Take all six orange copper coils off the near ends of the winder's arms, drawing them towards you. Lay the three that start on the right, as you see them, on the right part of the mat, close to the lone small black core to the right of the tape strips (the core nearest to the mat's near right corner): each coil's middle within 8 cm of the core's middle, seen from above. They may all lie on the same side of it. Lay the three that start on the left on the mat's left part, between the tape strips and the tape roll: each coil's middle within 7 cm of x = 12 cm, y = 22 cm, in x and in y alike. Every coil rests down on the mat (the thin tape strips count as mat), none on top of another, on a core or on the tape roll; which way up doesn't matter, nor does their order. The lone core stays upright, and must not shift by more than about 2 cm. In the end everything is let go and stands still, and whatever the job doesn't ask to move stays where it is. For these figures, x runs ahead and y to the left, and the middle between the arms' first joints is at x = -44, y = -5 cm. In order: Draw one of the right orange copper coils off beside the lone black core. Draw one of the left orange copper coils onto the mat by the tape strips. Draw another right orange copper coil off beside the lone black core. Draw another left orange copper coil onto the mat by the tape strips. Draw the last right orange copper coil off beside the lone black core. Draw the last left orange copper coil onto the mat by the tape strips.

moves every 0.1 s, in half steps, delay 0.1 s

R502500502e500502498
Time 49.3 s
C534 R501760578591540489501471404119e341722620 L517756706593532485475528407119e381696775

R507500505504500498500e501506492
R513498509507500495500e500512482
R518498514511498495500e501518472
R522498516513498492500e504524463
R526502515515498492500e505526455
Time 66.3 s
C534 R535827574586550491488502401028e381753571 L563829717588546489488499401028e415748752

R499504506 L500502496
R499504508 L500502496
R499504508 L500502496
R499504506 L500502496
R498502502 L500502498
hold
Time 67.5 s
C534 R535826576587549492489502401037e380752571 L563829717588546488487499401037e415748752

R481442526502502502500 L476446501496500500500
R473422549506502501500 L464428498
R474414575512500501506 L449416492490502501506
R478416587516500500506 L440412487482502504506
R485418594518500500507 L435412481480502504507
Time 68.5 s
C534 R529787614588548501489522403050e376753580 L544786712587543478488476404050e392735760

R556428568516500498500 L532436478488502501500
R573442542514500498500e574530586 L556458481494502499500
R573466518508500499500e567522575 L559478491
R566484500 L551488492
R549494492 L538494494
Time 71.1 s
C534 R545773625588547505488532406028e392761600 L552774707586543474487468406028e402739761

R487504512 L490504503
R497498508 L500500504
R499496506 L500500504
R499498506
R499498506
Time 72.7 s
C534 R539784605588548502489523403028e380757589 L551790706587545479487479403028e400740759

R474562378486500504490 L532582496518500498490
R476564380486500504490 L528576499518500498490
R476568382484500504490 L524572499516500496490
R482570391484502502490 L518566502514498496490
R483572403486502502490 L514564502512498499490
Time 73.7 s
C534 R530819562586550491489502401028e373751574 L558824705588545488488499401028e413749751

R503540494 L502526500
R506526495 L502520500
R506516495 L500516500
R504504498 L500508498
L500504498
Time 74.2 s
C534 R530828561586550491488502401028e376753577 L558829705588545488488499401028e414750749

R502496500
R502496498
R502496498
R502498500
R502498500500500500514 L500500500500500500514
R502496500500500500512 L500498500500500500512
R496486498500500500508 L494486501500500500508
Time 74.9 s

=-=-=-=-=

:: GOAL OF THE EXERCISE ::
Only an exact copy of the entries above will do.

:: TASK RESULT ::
Take all six orange copper coils off the near ends of the winder's arms, drawing them towards you. Lay the three that start on the right, as you see them, on the right part of the mat, close to the lone small black core to the right of the tape strips (the core nearest to the mat's near right corner): each coil's middle within 8 cm of the core's middle, seen from above. They may all lie on the same side of it. Lay the three that start on the left on the mat's left part, between the tape strips and the tape roll: each coil's middle within 7 cm of x = 12 cm, y = 22 cm, in x and in y alike. Every coil rests down on the mat (the thin tape strips count as mat), none on top of another, on a core or on the tape roll; which way up doesn't matter, nor does their order. The lone core stays upright, and must not shift by more than about 2 cm. In the end everything is let go and stands still, and whatever the job doesn't ask to move stays where it is. For these figures, x runs ahead and y to the left, and the middle between the arms' first joints is at x = -44, y = -5 cm. In order: Draw one of the right orange copper coils off beside the lone black core. Draw one of the left orange copper coils onto the mat by the tape strips. Draw another right orange copper coil off beside the lone black core. Draw another left orange copper coil onto the mat by the tape strips. Draw the last right orange copper coil off beside the lone black core. Draw the last left orange copper coil onto the mat by the tape strips.

moves every 0.1 s, in half steps, delay 0.1 s

R502500502e500502498
Time 49.3 s
C534 R501760578591540489501471404119e341722620 L517756706593532485475528407119e381696775

R507500505504500498500e501506492
R513498509507500495500e500512482
R518498514511498495500e501518472
R522498516513498492500e504524463
R526502515515498492500e505526455
Time 66.3 s
C534 R535827574586550491488502401028e381753571 L563829717588546489488499401028e415748752

R499504506 L500502496
R499504508 L500502496
R499504508 L500502496
R499504506 L500502496
R498502502 L500502498
hold
Time 67.5 s
C534 R535826576587549492489502401037e380752571 L563829717588546488487499401037e415748752

R481442526502502502500 L476446501496500500500
R473422549506502501500 L464428498
R474414575512500501506 L449416492490502501506
R478416587516500500506 L440412487482502504506
R485418594518500500507 L435412481480502504507
Time 68.5 s
C534 R529787614588548501489522403050e376753580 L544786712587543478488476404050e392735760

R556428568516500498500 L532436478488502501500
R573442542514500498500e574530586 L556458481494502499500
R573466518508500499500e567522575 L559478491
R566484500 L551488492
R549494492 L538494494
Time 71.1 s
C534 R545773625588547505488532406028e392761600 L552774707586543474487468406028e402739761

R487504512 L490504503
R497498508 L500500504
R499496506 L500500504
R499498506
R499498506
Time 72.7 s
C534 R539784605588548502489523403028e380757589 L551790706587545479487479403028e400740759

R474562378486500504490 L532582496518500498490
R476564380486500504490 L528576499518500498490
R476568382484500504490 L524572499516500496490
R482570391484502502490 L518566502514498496490
R483572403486502502490 L514564502512498499490
Time 73.7 s
C534 R530819562586550491489502401028e373751574 L558824705588545488488499401028e413749751

R503540494 L502526500
R506526495 L502520500
R506516495 L500516500
R504504498 L500508498
L500504498
Time 74.2 s
C534 R530828561586550491488502401028e376753577 L558829705588545488488499401028e414750749

R502496500
R502496498
R502496498
R502498500
R502498500500500500514 L500500500500500500514
R502496500500500500512 L500498500500500500512
R496486498500500500508 L494486501500500500508
Time 74.9 s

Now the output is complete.